The truth is, our modern lifestyle isn’t conducive to 10,000 daily steps. Many of us drive to work and even if you don’t, you probably live within 10 minutes of public transport. We sit all day in offices, then come home and switch to another screen: Netflix!
Getting your steps in is a conscious choice.
Make a commitment to focus on your 10,000 steps, not ‘I’ll work out three days a week.’ This will shift your perspective and integrate smaller, manageable lifestyle changes. Need help putting one foot in front of the other? Start with a one-week challenge following these seven tips.
1) Track your daily steps
Grab yourself a FitBit so you can get clear on how many steps you’re really walking. You want to record every single one. Yes, even those 20 steps to and from the bathroom.
2) Pick a friend to walk with
Got a close friend nearby? Make a weekly commitment to make movement part of your catch-up. Ask your friend to get a FitBit, too, so you can sync up and support each other.

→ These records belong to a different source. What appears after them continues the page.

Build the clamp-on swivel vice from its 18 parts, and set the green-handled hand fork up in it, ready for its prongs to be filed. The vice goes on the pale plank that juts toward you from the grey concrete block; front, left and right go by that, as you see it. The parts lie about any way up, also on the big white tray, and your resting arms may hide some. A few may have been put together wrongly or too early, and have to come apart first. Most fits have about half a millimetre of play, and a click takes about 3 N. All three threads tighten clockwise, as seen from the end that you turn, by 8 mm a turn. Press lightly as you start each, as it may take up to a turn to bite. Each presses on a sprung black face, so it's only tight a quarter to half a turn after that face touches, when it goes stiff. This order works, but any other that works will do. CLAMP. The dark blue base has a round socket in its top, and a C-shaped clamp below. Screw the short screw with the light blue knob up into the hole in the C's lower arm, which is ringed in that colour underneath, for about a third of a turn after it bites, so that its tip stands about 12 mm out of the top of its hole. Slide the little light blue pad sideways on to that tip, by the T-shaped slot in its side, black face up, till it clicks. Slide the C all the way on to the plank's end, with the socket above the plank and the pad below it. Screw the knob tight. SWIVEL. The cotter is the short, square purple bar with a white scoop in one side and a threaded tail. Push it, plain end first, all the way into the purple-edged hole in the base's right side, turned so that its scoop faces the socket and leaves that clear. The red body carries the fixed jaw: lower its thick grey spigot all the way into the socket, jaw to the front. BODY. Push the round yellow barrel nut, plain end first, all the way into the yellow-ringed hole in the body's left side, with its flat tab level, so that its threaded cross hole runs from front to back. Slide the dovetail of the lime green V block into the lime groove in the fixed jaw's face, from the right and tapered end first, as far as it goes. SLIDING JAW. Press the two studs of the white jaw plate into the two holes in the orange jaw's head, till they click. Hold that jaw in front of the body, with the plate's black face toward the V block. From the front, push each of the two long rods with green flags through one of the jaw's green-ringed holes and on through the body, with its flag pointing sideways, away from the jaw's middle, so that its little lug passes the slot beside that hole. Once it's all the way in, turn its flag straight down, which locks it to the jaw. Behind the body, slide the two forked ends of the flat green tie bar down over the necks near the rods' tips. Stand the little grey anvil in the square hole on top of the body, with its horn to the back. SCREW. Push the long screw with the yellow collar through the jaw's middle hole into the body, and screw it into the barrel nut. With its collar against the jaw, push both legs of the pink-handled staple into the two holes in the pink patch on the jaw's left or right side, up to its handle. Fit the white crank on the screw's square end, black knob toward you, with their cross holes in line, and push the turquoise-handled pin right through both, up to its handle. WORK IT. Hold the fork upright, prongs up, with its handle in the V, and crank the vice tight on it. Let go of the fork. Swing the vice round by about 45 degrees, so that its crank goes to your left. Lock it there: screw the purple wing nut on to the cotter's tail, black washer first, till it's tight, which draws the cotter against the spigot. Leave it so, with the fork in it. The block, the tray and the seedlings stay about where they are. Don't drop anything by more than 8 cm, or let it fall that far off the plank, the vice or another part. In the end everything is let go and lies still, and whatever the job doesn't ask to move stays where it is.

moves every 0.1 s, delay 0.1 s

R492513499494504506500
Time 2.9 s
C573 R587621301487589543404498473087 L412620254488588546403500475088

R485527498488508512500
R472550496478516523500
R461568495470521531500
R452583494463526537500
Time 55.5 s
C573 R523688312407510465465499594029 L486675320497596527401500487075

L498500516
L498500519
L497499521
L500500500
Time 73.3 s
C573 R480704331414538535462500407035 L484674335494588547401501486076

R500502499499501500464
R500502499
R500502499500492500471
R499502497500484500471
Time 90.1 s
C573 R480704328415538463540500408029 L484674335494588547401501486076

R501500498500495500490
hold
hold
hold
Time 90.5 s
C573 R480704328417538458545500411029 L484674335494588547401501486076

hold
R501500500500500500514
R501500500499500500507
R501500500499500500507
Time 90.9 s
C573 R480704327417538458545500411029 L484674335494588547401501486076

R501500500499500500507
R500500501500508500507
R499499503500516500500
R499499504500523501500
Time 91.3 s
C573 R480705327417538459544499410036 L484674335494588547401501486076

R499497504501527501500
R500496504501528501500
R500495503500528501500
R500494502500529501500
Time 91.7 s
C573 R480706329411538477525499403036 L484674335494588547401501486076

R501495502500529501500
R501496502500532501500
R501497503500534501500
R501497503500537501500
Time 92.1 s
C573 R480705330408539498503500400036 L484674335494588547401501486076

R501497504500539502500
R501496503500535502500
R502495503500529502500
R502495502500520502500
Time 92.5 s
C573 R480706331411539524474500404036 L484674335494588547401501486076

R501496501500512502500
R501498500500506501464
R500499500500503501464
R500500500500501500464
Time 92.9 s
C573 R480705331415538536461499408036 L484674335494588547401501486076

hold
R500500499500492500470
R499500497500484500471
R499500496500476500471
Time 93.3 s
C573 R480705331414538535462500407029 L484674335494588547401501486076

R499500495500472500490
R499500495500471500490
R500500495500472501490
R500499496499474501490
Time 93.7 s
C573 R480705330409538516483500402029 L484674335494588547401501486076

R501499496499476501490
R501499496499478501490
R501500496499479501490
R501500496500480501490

3) Walk to public transport
Leave your car at home and get up 20-30 minutes earlier every day to get your steps in. You might be surprised how much you actually love a time, just for you. Put some music in or play your favorite podcast and have a few thousand steps logged before 9.00am.
4) Get a dog
You don’t need to be motivated by steps to get a gorgeous little pup. Getting your steps in will be a natural part of owning a dog. Take him for daily walks to explore, without feeling like you’re even exercising.
5) Ask yourself: how can I get a few more steps in today?
Having this question in the back of your mind will help you make more conscious decisions. Is there a restaurant or shop you want to visit, but it’s a 10-minute walk? Don’t Uber; walk there instead.
6) The morning coffee run!
Coffee lovers, this one will be easy to do. If you have a local café that’s become part of your morning routine, walk there before you start work. You’ll love feeling part of the community (and looking at your FitBit) after this morning habit.
7) Fresh air, your afternoon remedy
While coffee sets you up for a productive morning, a walk in the fresh air is the perfect 3pm-slump remedy. When you’re feeling fatigued, take a little wander and get some steps in.
You can do this… one step at a time.